Comment définiriez-vous votre cuisine ?
Au Meurice, ma cuisine est basée sur l’ADN d’Alain Ducasse, car cela fait longtemps que je travaille avec lui. Je partage donc ses valeurs culinaires, auxquelles j’apporte ma touche personnelle, une vision un peu plus actuelle de la cuisine traditionnelle, avec un sourcing pointu. J’aime que ma cuisine soit incisive en termes de goût. Au Meurice, chaque plat est axé sur un marqueur spécifique. Ici, on ne met pas un pied dans le plat, on met les deux. Et quand on prend un parti, sur une recette, on le prend à fond. Par exemple, si on travaille sur l’amertume, on va y aller carrément. Sur un plat de poisson, on n’hésitera pas à pousser des saveurs franchement iodées.
Votre cuisine accorde une grande place au végétal. Les goûts des clients ont-ils évolué en la matière ?
Il n’y a pas vraiment de règles, mais de plus en plus de clients nous font part de leurs intolérances ou de leurs allergies alimentaires. Notre rôle, c’est d’anticiper ces demandes, et d’avoir à la carte de quoi y répondre, tout en gardant l’identité de notre cuisine. Quand j’ai commencé avec Alain Ducasse, j’ai repris goût au travail des légumes, enfant je mangeais à la cantine, et cela m’avait un peu fâché avec les légumes justement !
Quelle est votre saison préférée en termes de produits ?
Sans hésiter, le printemps ! En ce moment, on est en plein dans les légumes racines. J’aime bien cette saison, mais elle est un peu trop longue à mon goût, et je suis toujours impatient de retrouver le printemps, avec sa grande diversité de légumes, leurs couleurs et leur fraîcheur.

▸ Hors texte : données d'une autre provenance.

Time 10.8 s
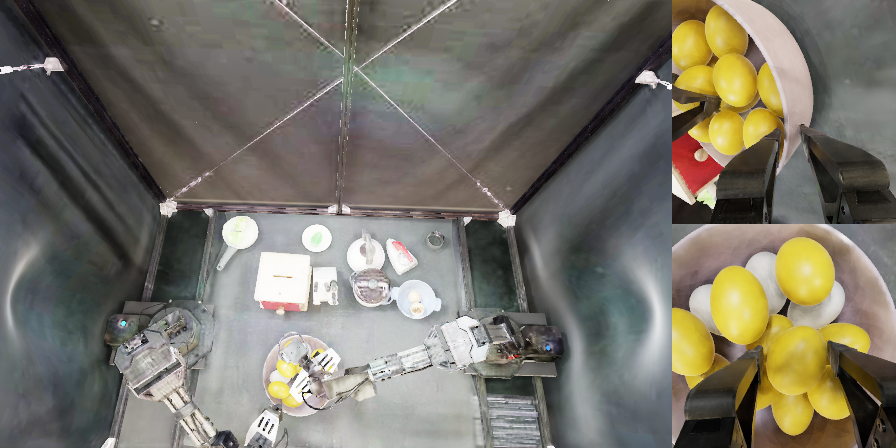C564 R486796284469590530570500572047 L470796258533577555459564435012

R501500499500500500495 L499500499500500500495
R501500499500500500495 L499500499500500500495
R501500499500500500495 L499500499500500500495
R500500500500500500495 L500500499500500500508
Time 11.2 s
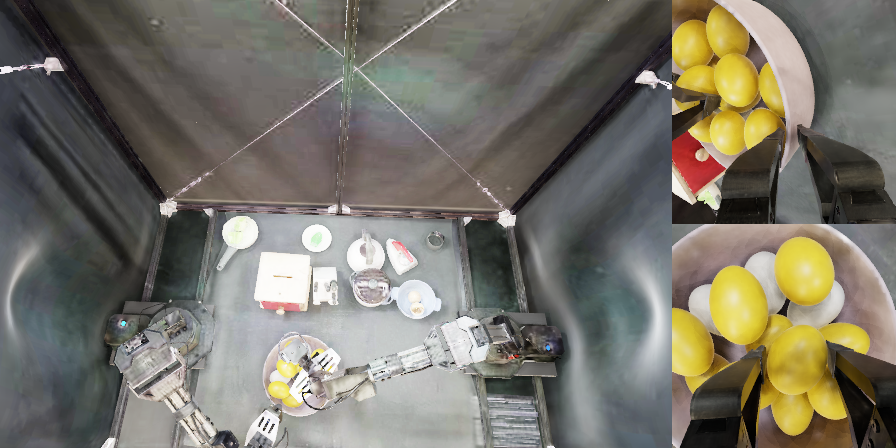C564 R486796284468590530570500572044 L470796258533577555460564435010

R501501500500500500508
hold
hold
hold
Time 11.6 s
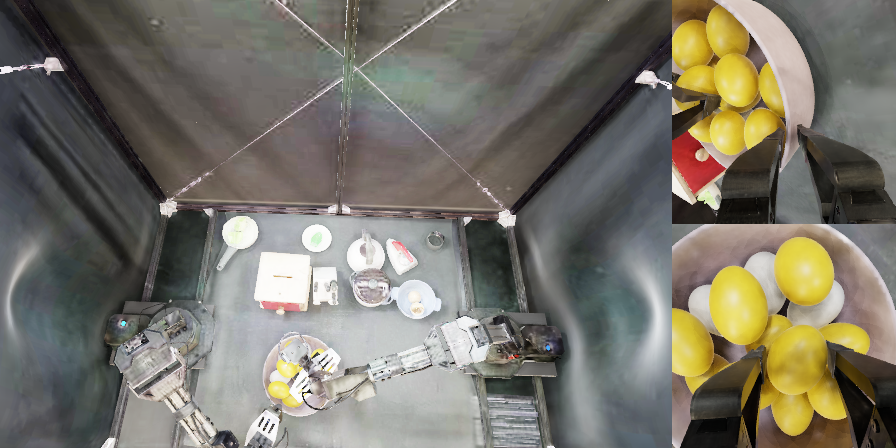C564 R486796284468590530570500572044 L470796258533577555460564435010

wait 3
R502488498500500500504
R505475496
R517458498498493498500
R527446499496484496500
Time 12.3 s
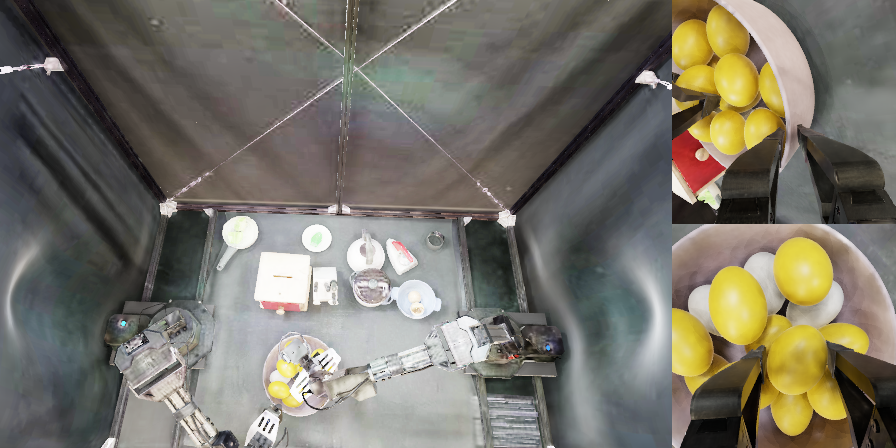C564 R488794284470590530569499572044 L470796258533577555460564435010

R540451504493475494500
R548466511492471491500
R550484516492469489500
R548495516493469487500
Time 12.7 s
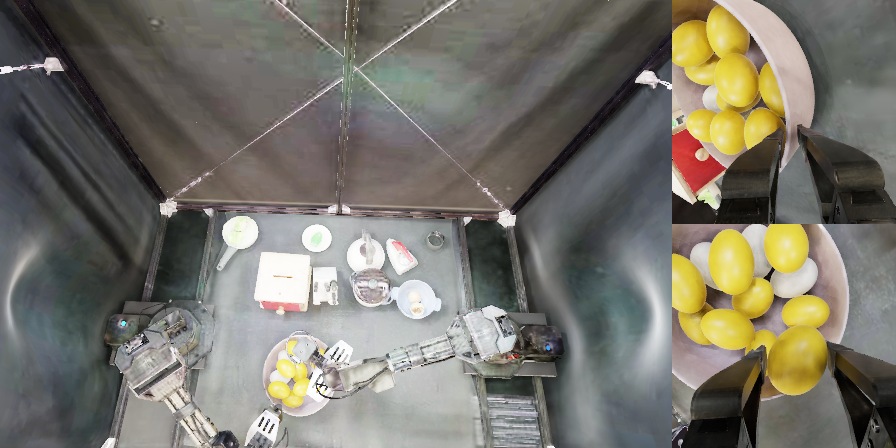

Beaucoup de chefs admettent avoir une bête noire nommée pâtisserie. Et vous ? Vous êtes 100 % salé, ou plutôt salé-sucré ?
C’est vrai que je suis plutôt un “salé”. Le problème que j’ai avec cette discipline, c’est qu’il faut tout peser précisément. Je suis vraiment admiratif des chefs pâtissiers, et de la précision que leur travail implique. Alors, si je peux réaliser des desserts à base de fruits, par exemple, que je vais cuisiner de manière instinctive comme n’importe quel ingrédient salé, dès que l’on commence à rentrer dans la pâtisserie plus académique, c’est plus difficile pour moi, avec le grammage précis des ingrédients, les températures à respecter pour le travail du chocolat ou du caramel. Tout cela est très complexe et ceux qui pratiquent cet art à très haut niveau m’impressionnent, comme notre chef pâtissier Cédric Grolet.
Comment votre processus de création se passe-t-il ?
Il n’y a pas de règle. Il peut m’arriver de tourner en rond pendant plusieurs semaines. Et puis un matin, un fournisseur va me ramener un produit, et d’un seul coup cela va m’inspirer une ou plusieurs recettes. Parfois, cela prend plusieurs semaines, plusieurs mois, plusieurs années… On y revient régulièrement, on modifie un dosage ou une cuisson, puis on s’en détache à nouveau. Pour parachever certaines recettes, cela nécessite parfois de faire des pauses et de prendre du recul.
À ce jour, quel est votre meilleur souvenir de cuisinier ?
Le soir de la réouverture du Meurice, au restaurant gastronomique, je n’avais que quatre anciens sur toute la brigade. Tous les autres étaient nouveaux. Nous avons servi 46 couverts, et ça a été un service incroyable. C’est vraiment quand on est au pied du mur que l’on arrive à se surpasser. Les clients étaient super contents. Ça m’a vraiment marqué.
Comment aimeriez-vous que l’on se souvienne de votre cuisine ?
Je n’ai vraiment pas de problèmes d’ego. Ce que j’aimerais vraiment, c’est que tous les membres de mon équipe puissent avoir un jour la même chance que moi : travailler dans un établissement d’exception avec des vrais moyens. J’espère avoir une retraite tranquille et heureuse. Contrairement à Molière, je ne pense pas mourir sur scène.